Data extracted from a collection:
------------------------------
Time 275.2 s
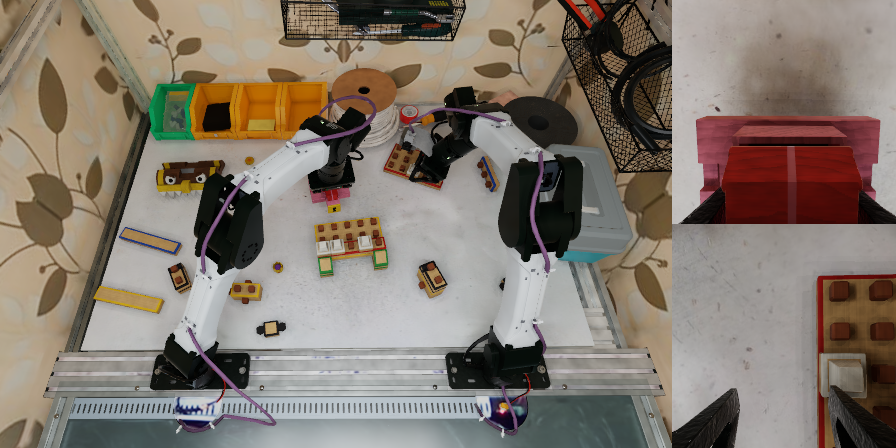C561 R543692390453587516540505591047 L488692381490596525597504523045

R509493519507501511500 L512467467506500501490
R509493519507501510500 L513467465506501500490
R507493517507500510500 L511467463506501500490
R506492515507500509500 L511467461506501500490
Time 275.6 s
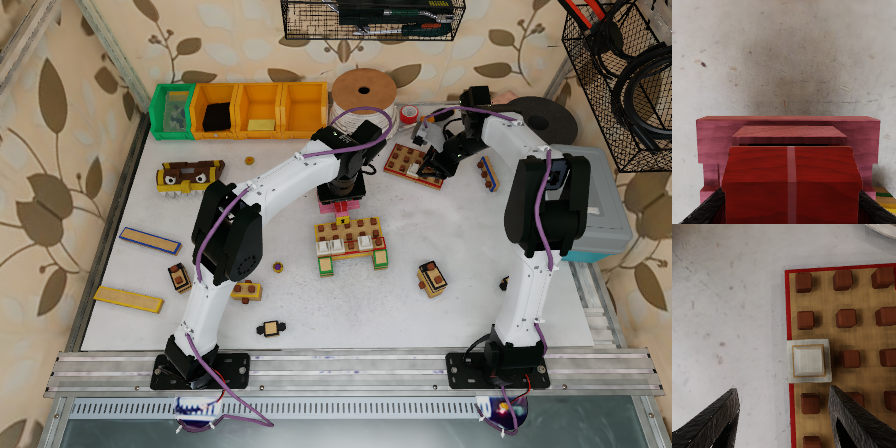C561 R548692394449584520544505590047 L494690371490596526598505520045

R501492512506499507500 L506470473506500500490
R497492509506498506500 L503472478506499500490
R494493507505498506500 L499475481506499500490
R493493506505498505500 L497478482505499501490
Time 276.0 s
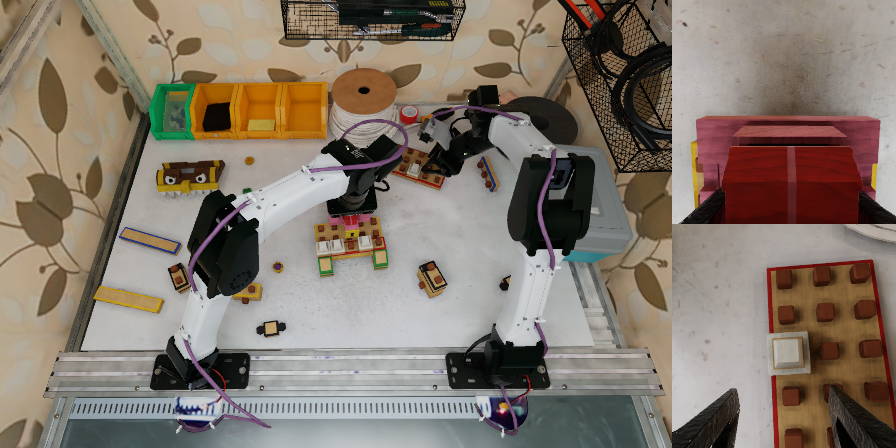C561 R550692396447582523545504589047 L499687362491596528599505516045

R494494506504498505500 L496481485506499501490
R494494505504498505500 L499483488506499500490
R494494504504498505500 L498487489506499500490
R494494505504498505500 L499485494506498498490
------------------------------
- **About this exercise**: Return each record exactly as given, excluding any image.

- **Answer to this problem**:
Time 275.2 s
C561 R543692390453587516540505591047 L488692381490596525597504523045

R509493519507501511500 L512467467506500501490
R509493519507501510500 L513467465506501500490
R507493517507500510500 L511467463506501500490
R506492515507500509500 L511467461506501500490
Time 275.6 s
C561 R548692394449584520544505590047 L494690371490596526598505520045

R501492512506499507500 L506470473506500500490
R497492509506498506500 L503472478506499500490
R494493507505498506500 L499475481506499500490
R493493506505498505500 L497478482505499501490
Time 276.0 s
C561 R550692396447582523545504589047 L499687362491596528599505516045

R494494506504498505500 L496481485506499501490
R494494505504498505500 L499483488506499500490
R494494504504498505500 L498487489506499500490
R494494505504498505500 L499485494506498498490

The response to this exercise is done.